Per-task DWT cycle accounting
Opt-in cycle-accounting layer on top of src/sched.S. When you create
a task with task_create_traced instead of task_create, a tiny
trampoline samples DWT.CYCCNT around every invocation and updates
three per-task counters.
Driver: src/sched_stats.S. Defs in include/sched.inc.
If your application never calls task_create_traced, the entire
sched_stats module is dropped by --gc-sections and you pay zero bytes.
API
task_create_traced(r0=id, r1=fn, r2=prio) Like task_create, but routes
through _task_tramp_<id>.
task_stats_total(r0=id) -> r0 Cycles_total (sum across all calls)
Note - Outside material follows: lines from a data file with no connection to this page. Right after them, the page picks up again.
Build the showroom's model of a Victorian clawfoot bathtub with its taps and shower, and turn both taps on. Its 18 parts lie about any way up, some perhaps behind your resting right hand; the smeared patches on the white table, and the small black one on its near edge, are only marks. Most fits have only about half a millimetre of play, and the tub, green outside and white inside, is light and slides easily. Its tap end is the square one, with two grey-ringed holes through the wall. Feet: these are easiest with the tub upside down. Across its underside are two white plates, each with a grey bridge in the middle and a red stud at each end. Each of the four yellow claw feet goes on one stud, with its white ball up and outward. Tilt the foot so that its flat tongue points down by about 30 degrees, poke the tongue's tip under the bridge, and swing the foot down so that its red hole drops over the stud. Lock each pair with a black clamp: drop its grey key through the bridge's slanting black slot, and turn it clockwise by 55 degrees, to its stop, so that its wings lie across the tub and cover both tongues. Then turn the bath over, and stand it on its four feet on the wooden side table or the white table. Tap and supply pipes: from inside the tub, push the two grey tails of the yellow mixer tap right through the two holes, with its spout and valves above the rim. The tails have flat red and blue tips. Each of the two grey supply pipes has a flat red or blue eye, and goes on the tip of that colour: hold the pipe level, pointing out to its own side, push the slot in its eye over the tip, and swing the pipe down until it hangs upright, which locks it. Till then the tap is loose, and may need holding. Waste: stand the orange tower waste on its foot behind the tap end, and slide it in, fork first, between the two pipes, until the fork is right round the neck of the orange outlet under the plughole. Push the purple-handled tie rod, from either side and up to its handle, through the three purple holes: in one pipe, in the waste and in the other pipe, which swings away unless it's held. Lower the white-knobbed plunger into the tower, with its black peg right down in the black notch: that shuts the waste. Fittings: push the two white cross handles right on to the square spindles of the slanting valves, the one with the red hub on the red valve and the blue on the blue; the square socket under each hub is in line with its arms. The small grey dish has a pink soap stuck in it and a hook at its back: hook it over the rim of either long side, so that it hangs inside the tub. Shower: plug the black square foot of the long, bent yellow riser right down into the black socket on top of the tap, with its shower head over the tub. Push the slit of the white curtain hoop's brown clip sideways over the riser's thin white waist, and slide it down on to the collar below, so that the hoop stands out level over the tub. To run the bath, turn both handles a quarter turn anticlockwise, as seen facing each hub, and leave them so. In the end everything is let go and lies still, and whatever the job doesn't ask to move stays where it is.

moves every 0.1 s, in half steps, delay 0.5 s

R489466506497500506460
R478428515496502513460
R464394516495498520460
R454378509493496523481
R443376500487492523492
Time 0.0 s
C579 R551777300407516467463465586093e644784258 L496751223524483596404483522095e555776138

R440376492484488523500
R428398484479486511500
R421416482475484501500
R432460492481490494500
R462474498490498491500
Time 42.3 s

task_stats_invocations(r0=id) -> r0 Number of times task has run
task_stats_max(r0=id) -> r0 Worst-case single-call cycles
task_stats_reset(r0=id) Zero counters; preserve fn
task_stats_reset_all Zero counters for every slot
The global task_stats[] array (8 × 16-byte slots, in .data) is
exposed for tools that want to dump everything at once.
How much it costs
Per traced invocation, on top of the task body's own runtime:
| Step | Cycles |
|---|---|
Trampoline prologue (push) |
2 |
| Read CYCCNT (t0) | 2 |
ldr user fn + blx |
4 |
| Read CYCCNT (t1) | 2 |
| Update cycles_total | 4 |
| Update invocations | 4 |
| Update max_cycles | ~4 |
Trampoline epilogue (pop) |
3 |
| Per-call overhead | ~25 cycles |
That's the entire price you pay for live cycle accounting.
Quick start
.equ T_BLINK, 0
bl sched_init
@ Install with tracing
movs r0, #T_BLINK
ldr r1, =blink_task_body
movs r2, #0x00
bl task_create_traced
@ ... post / sched_run as usual ...
@ Later: dump stats
movs r0, #T_BLINK
bl task_stats_total @ r0 = cycles consumed
movs r0, #T_BLINK
bl task_stats_max @ r0 = worst-case
Use cases
-
Find your hot task. Run for 10 s, dump
task_stats_total(id)for every task, compare. The one with the biggest number is where your cycles are going. -
Catch a runaway worst-case. A task that normally runs in 100 cycles but occasionally spikes to 50 000 shows up immediately in
task_stats_max. The total/invocations average would hide it. -
Verify a refactor. Before:
total = X. After:total = X / 2. You know your optimisation worked. -
Production telemetry. Every minute, push the stats over UART or ITM (cheaper than logs). Reset, repeat. You now have a real-time dashboard of task health.
Caveats
task_stats_reset_alldoes NOT zero the fn slots. To fully clear a slot before re-registering a different fn, just calltask_create_tracedagain; it overwrites the fn pointer.- The counters are 32-bit.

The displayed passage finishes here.